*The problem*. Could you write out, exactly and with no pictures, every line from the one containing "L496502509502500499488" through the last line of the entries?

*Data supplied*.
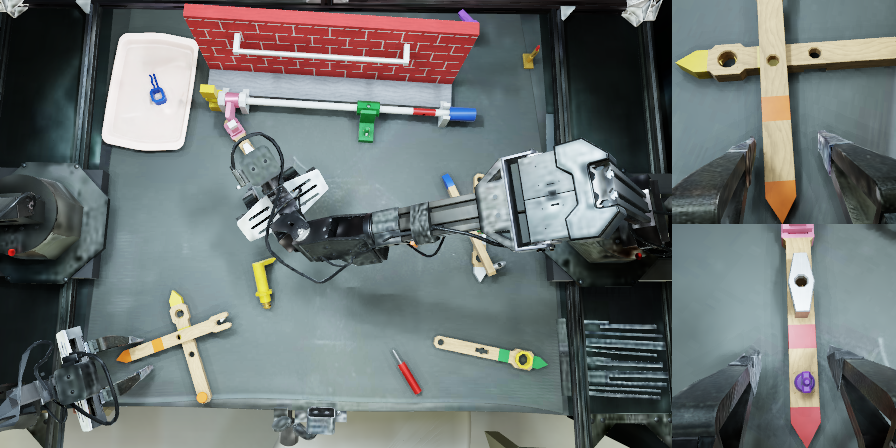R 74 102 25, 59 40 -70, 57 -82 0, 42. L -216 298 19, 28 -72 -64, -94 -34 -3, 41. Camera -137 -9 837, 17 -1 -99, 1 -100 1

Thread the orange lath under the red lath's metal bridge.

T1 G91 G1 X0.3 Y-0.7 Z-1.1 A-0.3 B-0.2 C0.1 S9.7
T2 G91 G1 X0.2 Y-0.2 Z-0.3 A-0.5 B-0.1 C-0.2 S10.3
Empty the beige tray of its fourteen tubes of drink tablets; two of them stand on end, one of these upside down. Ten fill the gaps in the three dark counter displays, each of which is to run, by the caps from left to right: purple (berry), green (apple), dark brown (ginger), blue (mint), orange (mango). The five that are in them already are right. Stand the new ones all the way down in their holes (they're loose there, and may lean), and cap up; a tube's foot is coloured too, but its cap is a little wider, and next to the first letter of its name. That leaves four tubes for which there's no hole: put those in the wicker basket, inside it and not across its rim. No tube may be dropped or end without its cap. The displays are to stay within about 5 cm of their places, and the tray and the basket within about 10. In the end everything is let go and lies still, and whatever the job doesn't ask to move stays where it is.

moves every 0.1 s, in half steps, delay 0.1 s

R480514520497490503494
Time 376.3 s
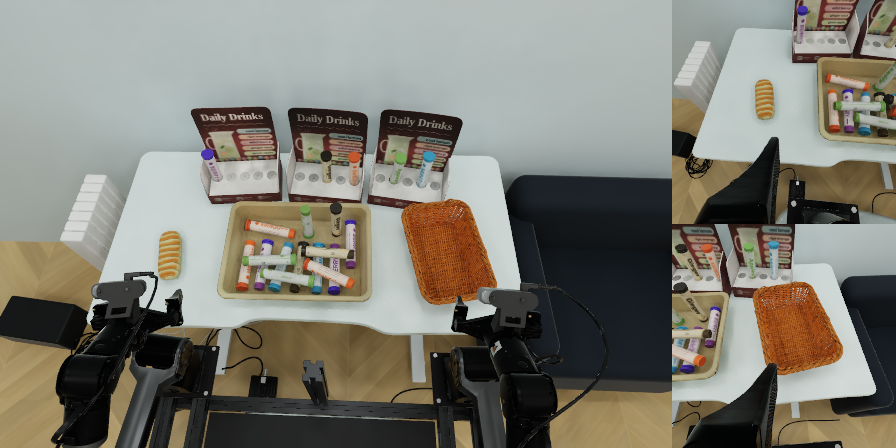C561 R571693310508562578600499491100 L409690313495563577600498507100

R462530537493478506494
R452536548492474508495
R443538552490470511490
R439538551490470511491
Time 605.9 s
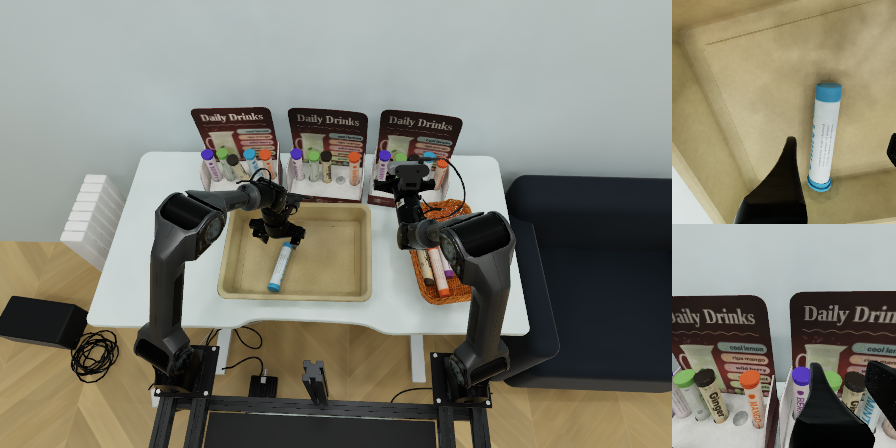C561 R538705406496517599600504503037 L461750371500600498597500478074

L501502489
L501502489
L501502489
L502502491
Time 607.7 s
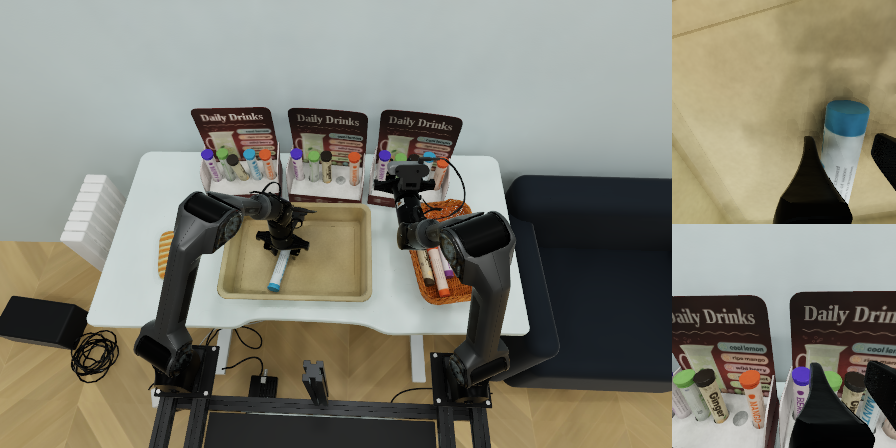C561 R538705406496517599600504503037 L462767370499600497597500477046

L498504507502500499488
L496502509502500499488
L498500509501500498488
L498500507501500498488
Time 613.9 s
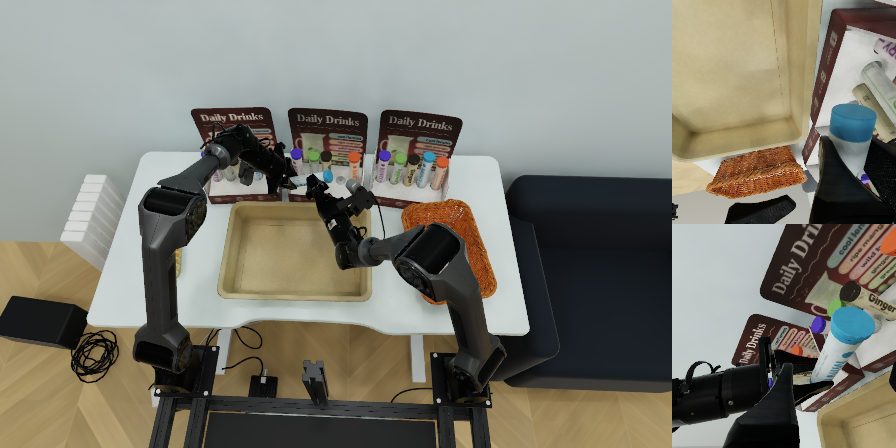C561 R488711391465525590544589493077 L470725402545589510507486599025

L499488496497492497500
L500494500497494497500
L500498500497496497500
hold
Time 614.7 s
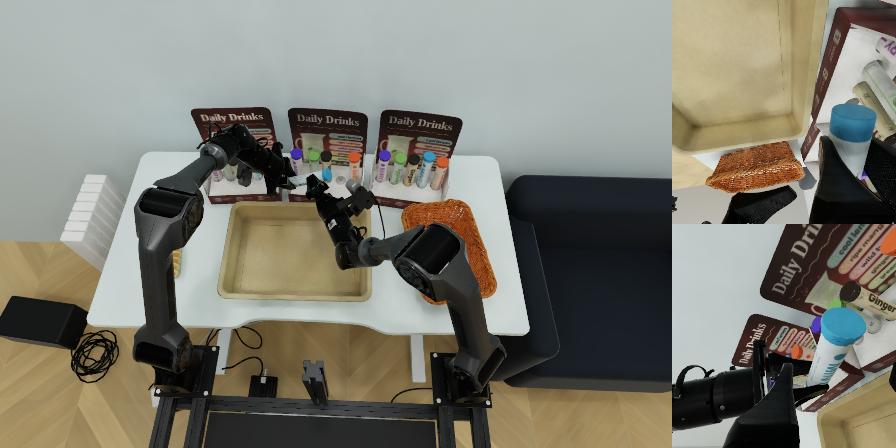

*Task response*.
L496502509502500499488
L498500509501500498488
L498500507501500498488
Time 613.9 s
C561 R488711391465525590544589493077 L470725402545589510507486599025

L499488496497492497500
L500494500497494497500
L500498500497496497500
hold
Time 614.7 s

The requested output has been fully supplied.